Bredouilles. Oui, certes. Mais ils ont semé derrière eux une rage indicible. Et ont enclenché par leurs actes stupides, les rouages d’un système désarmant.

Naïfs que nous sommes…

Après de longues et pénibles relances, le montant de l’indemnisation accordée par notre assurance nous parvient. Ce jour-là, déjà abattue par les événements, je tombe de haut. Notre précieuse garantie “valeur à neuf” contractée à la création de l’entreprise excluait en réalité purement et simplement… le matériel informatique.

“_ C’était pourtant indiqué dans les Conditions Générales de votre contrat.
_ J’aurais donc signé ces Conditions en toute connaissance de cause ?
_ Sans doute. Ces Conditions ne sont pas soumises à signature.”

Naïfs que nous sommes…

Après le deuxième sinistre, on vous fait vite comprendre que la faute est pour beaucoup sur vos épaules. “Pas de système d’alarme ? Hmmm, vous auriez dû y songer…”. “Vous n’avez toujours pas installé de volets ou de barreaux aux fenêtres ?” (désolée, à deux semaines d’intervalles et un propriétaire aux abonnés absents, non, je n’ai pas “réussi” à prendre toutes ces mesures miraculeuses).

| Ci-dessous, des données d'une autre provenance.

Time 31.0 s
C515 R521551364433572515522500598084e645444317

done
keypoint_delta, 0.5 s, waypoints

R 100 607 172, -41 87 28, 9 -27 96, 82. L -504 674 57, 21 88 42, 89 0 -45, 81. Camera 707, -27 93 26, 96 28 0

Des “barreaux aux fenêtres”. Si j’avais imaginé qu’en créant mon entreprise, j’aurais été contrainte un jour de travailler derrière des “barreaux”. Quelle magnifique liberté d’entreprendre.

Cette situation me file la nausée.

Le coup de grâce nous sera porté lorsque notre conseiller bancaire nous annonce que l’indemnité d’assurance, déjà bien mince, qui nous a été accordée, sera… imposée.
Ajoutez également à cela une augmentation de cotisation d’assurance et la menace d’être “éjecté” au prochain sinistre. Parfait !

Rappelez-moi, qui est la victime dans cette histoire ?

Naïfs que nous sommes…

Jamais deux sans trois

Nouvel épisode quelques semaines plus tard. Cette fois, ce seront nos voisins qui subiront le même sort. Même procédé, même type de matériel volé. On prend les mêmes et on recommence. Et puisqu’on peut agir en toute liberté, dans un quartier d’entreprises complètement déserté le week-end, pourquoi s’en faire ?

Lundi 21 septembre. 3ème effraction.

Tout l’immeuble cette fois sera touché. 3ème effraction pour nous. La 5ème au total, en l’espace de quelques semaines.

Partir ? Bien sûr. On en rêverait. Mais dans un système où des voleurs peuvent agir en toute impunité, les circonstances d’un triple cambriolage ne suffisent pas à justifier notre départ et à nous “libérer”.

Bail commercial il y a, bail commercial tu honoreras. Quoi qu’il arrive.